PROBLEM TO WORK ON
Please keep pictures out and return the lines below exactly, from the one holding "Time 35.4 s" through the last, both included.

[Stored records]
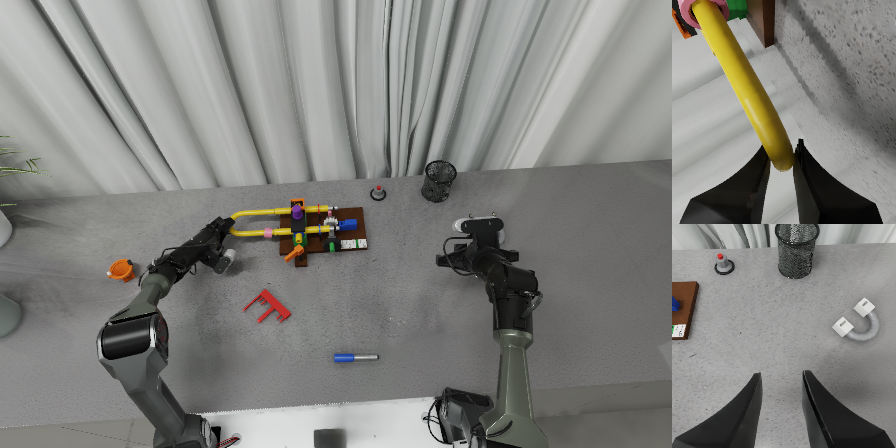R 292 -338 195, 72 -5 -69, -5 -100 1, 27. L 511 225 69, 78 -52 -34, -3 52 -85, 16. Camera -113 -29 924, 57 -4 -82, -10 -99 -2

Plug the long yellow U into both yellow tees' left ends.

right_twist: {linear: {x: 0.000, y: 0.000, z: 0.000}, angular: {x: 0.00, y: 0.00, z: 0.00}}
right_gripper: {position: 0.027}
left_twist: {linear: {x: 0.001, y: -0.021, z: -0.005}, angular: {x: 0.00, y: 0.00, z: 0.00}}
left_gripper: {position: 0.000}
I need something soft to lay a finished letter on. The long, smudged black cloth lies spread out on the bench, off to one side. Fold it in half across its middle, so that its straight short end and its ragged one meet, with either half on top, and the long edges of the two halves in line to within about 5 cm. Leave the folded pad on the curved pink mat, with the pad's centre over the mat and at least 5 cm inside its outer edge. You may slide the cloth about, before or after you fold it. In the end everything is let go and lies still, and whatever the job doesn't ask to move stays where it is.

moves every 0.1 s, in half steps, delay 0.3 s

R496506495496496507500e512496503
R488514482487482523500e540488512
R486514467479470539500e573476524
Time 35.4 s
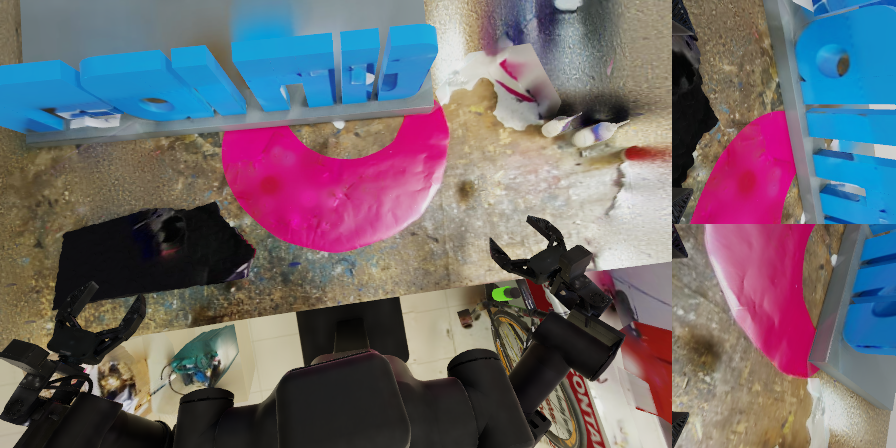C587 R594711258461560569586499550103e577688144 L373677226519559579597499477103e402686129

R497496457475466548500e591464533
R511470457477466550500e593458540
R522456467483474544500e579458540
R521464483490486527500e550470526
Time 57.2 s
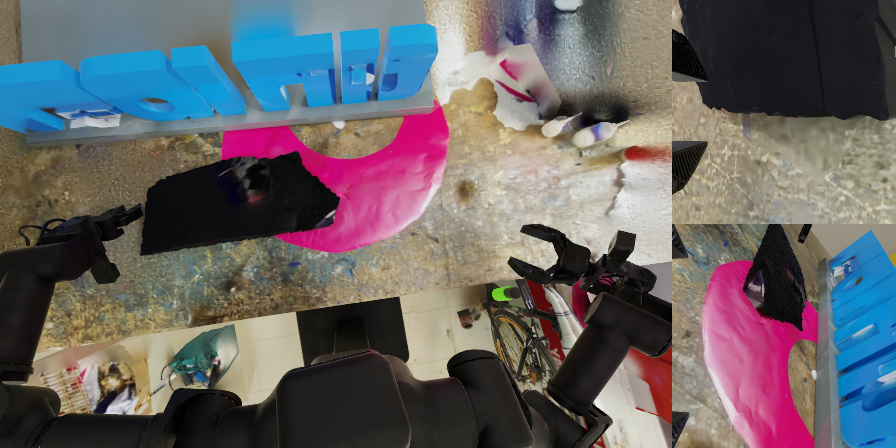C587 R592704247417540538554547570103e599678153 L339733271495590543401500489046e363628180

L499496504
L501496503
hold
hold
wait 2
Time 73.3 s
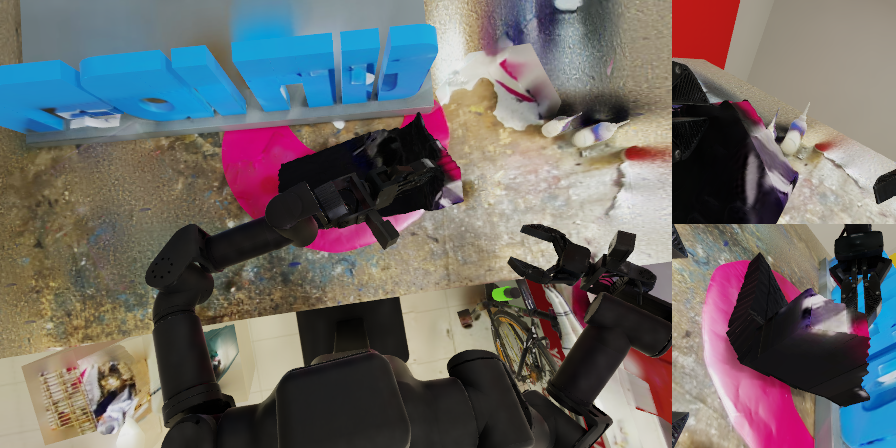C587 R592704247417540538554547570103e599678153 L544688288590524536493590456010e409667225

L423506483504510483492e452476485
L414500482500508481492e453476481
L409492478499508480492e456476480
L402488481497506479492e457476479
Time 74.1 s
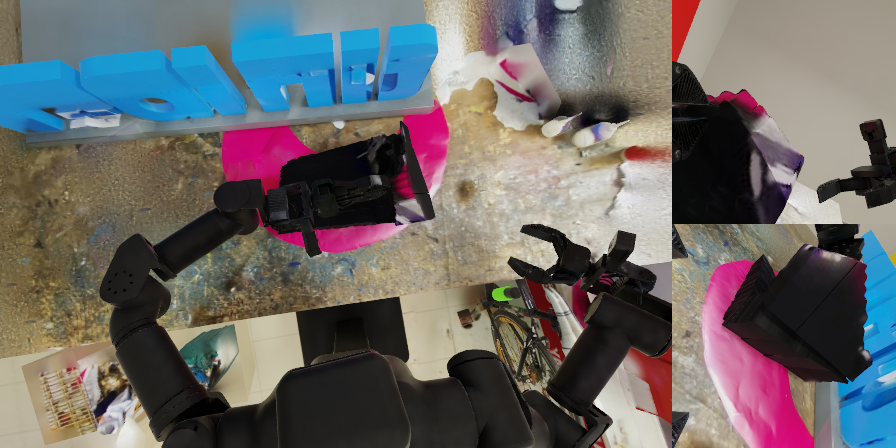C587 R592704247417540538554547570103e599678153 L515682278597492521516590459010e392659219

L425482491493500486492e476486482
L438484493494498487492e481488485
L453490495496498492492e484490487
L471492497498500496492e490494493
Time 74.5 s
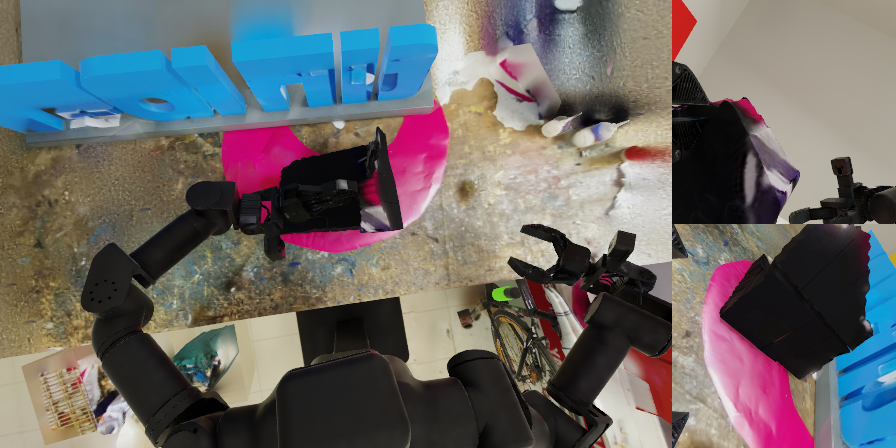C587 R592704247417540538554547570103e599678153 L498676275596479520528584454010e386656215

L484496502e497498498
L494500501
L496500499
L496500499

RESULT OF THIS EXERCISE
Time 35.4 s
C587 R594711258461560569586499550103e577688144 L373677226519559579597499477103e402686129

R497496457475466548500e591464533
R511470457477466550500e593458540
R522456467483474544500e579458540
R521464483490486527500e550470526
Time 57.2 s
C587 R592704247417540538554547570103e599678153 L339733271495590543401500489046e363628180

L499496504
L501496503
hold
hold
wait 2
Time 73.3 s
C587 R592704247417540538554547570103e599678153 L544688288590524536493590456010e409667225

L423506483504510483492e452476485
L414500482500508481492e453476481
L409492478499508480492e456476480
L402488481497506479492e457476479
Time 74.1 s
C587 R592704247417540538554547570103e599678153 L515682278597492521516590459010e392659219

L425482491493500486492e476486482
L438484493494498487492e481488485
L453490495496498492492e484490487
L471492497498500496492e490494493
Time 74.5 s
C587 R592704247417540538554547570103e599678153 L498676275596479520528584454010e386656215

L484496502e497498498
L494500501
L496500499
L496500499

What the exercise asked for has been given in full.